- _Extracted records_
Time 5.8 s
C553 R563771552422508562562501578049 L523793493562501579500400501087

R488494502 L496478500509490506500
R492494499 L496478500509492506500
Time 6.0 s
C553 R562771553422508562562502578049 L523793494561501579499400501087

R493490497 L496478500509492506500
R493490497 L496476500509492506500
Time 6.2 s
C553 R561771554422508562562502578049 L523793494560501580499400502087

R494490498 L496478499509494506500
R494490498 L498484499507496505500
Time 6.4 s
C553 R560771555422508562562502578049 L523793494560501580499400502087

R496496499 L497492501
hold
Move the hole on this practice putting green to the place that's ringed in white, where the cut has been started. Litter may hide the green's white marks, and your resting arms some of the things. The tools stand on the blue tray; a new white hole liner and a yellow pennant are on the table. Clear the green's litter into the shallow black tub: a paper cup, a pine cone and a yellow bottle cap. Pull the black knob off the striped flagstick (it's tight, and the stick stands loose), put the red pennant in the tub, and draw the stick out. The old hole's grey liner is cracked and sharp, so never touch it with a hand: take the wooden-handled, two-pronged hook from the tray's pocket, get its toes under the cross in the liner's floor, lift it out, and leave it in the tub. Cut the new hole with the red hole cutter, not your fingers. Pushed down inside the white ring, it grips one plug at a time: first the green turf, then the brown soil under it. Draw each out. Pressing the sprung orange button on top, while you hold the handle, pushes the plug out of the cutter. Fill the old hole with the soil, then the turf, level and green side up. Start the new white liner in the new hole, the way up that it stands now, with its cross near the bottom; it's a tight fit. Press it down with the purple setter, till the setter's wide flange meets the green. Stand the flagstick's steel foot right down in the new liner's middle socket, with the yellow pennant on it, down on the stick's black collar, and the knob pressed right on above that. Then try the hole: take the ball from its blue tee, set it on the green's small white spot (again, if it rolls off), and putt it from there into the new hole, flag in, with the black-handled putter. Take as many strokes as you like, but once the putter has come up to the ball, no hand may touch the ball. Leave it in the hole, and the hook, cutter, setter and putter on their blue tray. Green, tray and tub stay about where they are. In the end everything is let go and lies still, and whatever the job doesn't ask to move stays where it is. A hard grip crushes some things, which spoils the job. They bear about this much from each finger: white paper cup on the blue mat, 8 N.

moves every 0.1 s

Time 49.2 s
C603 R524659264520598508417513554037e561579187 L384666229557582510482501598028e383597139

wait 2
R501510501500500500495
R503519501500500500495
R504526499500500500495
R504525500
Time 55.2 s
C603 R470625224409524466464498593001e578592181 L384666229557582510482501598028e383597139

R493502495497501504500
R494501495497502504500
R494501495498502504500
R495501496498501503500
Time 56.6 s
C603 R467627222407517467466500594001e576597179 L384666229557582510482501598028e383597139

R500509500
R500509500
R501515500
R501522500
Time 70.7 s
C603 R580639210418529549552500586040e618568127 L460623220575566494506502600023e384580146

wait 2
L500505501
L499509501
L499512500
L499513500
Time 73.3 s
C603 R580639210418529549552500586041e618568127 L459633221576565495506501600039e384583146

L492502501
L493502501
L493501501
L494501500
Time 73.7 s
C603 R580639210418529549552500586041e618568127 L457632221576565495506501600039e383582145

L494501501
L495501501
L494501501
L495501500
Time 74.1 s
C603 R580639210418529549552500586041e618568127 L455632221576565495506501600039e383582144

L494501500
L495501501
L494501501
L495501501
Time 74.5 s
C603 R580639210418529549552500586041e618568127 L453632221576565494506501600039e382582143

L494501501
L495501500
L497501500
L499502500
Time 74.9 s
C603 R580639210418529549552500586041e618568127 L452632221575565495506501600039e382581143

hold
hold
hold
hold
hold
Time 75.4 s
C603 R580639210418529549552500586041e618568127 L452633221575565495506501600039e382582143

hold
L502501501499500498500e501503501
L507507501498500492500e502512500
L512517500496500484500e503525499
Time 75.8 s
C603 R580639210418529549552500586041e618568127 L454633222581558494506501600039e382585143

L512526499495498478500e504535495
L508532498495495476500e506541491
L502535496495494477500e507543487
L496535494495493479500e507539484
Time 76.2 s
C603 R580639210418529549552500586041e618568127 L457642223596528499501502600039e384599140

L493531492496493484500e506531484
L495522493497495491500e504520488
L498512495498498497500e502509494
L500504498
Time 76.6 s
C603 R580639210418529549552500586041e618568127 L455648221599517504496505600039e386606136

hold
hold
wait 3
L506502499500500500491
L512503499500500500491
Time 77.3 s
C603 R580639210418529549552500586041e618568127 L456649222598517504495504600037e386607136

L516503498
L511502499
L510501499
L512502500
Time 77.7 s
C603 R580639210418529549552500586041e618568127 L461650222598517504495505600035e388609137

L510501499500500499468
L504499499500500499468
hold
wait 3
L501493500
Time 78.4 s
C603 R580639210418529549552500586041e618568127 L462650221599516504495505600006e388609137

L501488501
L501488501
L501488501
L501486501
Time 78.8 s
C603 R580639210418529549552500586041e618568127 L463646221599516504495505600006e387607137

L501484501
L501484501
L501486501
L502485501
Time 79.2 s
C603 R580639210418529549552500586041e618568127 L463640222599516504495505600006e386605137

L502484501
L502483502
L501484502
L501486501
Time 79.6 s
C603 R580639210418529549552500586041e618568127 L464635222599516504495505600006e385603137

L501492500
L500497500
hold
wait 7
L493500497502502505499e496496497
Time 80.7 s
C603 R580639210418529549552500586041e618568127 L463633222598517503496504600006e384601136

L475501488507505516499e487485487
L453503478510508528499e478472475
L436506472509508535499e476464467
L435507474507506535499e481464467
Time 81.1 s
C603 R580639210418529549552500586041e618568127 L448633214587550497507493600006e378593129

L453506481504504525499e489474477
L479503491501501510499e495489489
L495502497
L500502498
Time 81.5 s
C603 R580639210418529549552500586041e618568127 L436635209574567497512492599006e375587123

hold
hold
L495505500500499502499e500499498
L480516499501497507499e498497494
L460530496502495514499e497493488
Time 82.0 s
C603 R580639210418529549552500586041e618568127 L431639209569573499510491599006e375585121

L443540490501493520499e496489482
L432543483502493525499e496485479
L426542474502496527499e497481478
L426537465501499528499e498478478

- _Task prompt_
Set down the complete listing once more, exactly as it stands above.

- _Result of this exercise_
Time 5.8 s
C553 R563771552422508562562501578049 L523793493562501579500400501087

R488494502 L496478500509490506500
R492494499 L496478500509492506500
Time 6.0 s
C553 R562771553422508562562502578049 L523793494561501579499400501087

R493490497 L496478500509492506500
R493490497 L496476500509492506500
Time 6.2 s
C553 R561771554422508562562502578049 L523793494560501580499400502087

R494490498 L496478499509494506500
R494490498 L498484499507496505500
Time 6.4 s
C553 R560771555422508562562502578049 L523793494560501580499400502087

R496496499 L497492501
hold
Move the hole on this practice putting green to the place that's ringed in white, where the cut has been started. Litter may hide the green's white marks, and your resting arms some of the things. The tools stand on the blue tray; a new white hole liner and a yellow pennant are on the table. Clear the green's litter into the shallow black tub: a paper cup, a pine cone and a yellow bottle cap. Pull the black knob off the striped flagstick (it's tight, and the stick stands loose), put the red pennant in the tub, and draw the stick out. The old hole's grey liner is cracked and sharp, so never touch it with a hand: take the wooden-handled, two-pronged hook from the tray's pocket, get its toes under the cross in the liner's floor, lift it out, and leave it in the tub. Cut the new hole with the red hole cutter, not your fingers. Pushed down inside the white ring, it grips one plug at a time: first the green turf, then the brown soil under it. Draw each out. Pressing the sprung orange button on top, while you hold the handle, pushes the plug out of the cutter. Fill the old hole with the soil, then the turf, level and green side up. Start the new white liner in the new hole, the way up that it stands now, with its cross near the bottom; it's a tight fit. Press it down with the purple setter, till the setter's wide flange meets the green. Stand the flagstick's steel foot right down in the new liner's middle socket, with the yellow pennant on it, down on the stick's black collar, and the knob pressed right on above that. Then try the hole: take the ball from its blue tee, set it on the green's small white spot (again, if it rolls off), and putt it from there into the new hole, flag in, with the black-handled putter. Take as many strokes as you like, but once the putter has come up to the ball, no hand may touch the ball. Leave it in the hole, and the hook, cutter, setter and putter on their blue tray. Green, tray and tub stay about where they are. In the end everything is let go and lies still, and whatever the job doesn't ask to move stays where it is. A hard grip crushes some things, which spoils the job. They bear about this much from each finger: white paper cup on the blue mat, 8 N.

moves every 0.1 s

Time 49.2 s
C603 R524659264520598508417513554037e561579187 L384666229557582510482501598028e383597139

wait 2
R501510501500500500495
R503519501500500500495
R504526499500500500495
R504525500
Time 55.2 s
C603 R470625224409524466464498593001e578592181 L384666229557582510482501598028e383597139

R493502495497501504500
R494501495497502504500
R494501495498502504500
R495501496498501503500
Time 56.6 s
C603 R467627222407517467466500594001e576597179 L384666229557582510482501598028e383597139

R500509500
R500509500
R501515500
R501522500
Time 70.7 s
C603 R580639210418529549552500586040e618568127 L460623220575566494506502600023e384580146

wait 2
L500505501
L499509501
L499512500
L499513500
Time 73.3 s
C603 R580639210418529549552500586041e618568127 L459633221576565495506501600039e384583146

L492502501
L493502501
L493501501
L494501500
Time 73.7 s
C603 R580639210418529549552500586041e618568127 L457632221576565495506501600039e383582145

L494501501
L495501501
L494501501
L495501500
Time 74.1 s
C603 R580639210418529549552500586041e618568127 L455632221576565495506501600039e383582144

L494501500
L495501501
L494501501
L495501501
Time 74.5 s
C603 R580639210418529549552500586041e618568127 L453632221576565494506501600039e382582143

L494501501
L495501500
L497501500
L499502500
Time 74.9 s
C603 R580639210418529549552500586041e618568127 L452632221575565495506501600039e382581143

hold
hold
hold
hold
hold
Time 75.4 s
C603 R580639210418529549552500586041e618568127 L452633221575565495506501600039e382582143

hold
L502501501499500498500e501503501
L507507501498500492500e502512500
L512517500496500484500e503525499
Time 75.8 s
C603 R580639210418529549552500586041e618568127 L454633222581558494506501600039e382585143

L512526499495498478500e504535495
L508532498495495476500e506541491
L502535496495494477500e507543487
L496535494495493479500e507539484
Time 76.2 s
C603 R580639210418529549552500586041e618568127 L457642223596528499501502600039e384599140

L493531492496493484500e506531484
L495522493497495491500e504520488
L498512495498498497500e502509494
L500504498
Time 76.6 s
C603 R580639210418529549552500586041e618568127 L455648221599517504496505600039e386606136

hold
hold
wait 3
L506502499500500500491
L512503499500500500491
Time 77.3 s
C603 R580639210418529549552500586041e618568127 L456649222598517504495504600037e386607136

L516503498
L511502499
L510501499
L512502500
Time 77.7 s
C603 R580639210418529549552500586041e618568127 L461650222598517504495505600035e388609137

L510501499500500499468
L504499499500500499468
hold
wait 3
L501493500
Time 78.4 s
C603 R580639210418529549552500586041e618568127 L462650221599516504495505600006e388609137

L501488501
L501488501
L501488501
L501486501
Time 78.8 s
C603 R580639210418529549552500586041e618568127 L463646221599516504495505600006e387607137

L501484501
L501484501
L501486501
L502485501
Time 79.2 s
C603 R580639210418529549552500586041e618568127 L463640222599516504495505600006e386605137

L502484501
L502483502
L501484502
L501486501
Time 79.6 s
C603 R580639210418529549552500586041e618568127 L464635222599516504495505600006e385603137

L501492500
L500497500
hold
wait 7
L493500497502502505499e496496497
Time 80.7 s
C603 R580639210418529549552500586041e618568127 L463633222598517503496504600006e384601136

L475501488507505516499e487485487
L453503478510508528499e478472475
L436506472509508535499e476464467
L435507474507506535499e481464467
Time 81.1 s
C603 R580639210418529549552500586041e618568127 L448633214587550497507493600006e378593129

L453506481504504525499e489474477
L479503491501501510499e495489489
L495502497
L500502498
Time 81.5 s
C603 R580639210418529549552500586041e618568127 L436635209574567497512492599006e375587123

hold
hold
L495505500500499502499e500499498
L480516499501497507499e498497494
L460530496502495514499e497493488
Time 82.0 s
C603 R580639210418529549552500586041e618568127 L431639209569573499510491599006e375585121

L443540490501493520499e496489482
L432543483502493525499e496485479
L426542474502496527499e497481478
L426537465501499528499e498478478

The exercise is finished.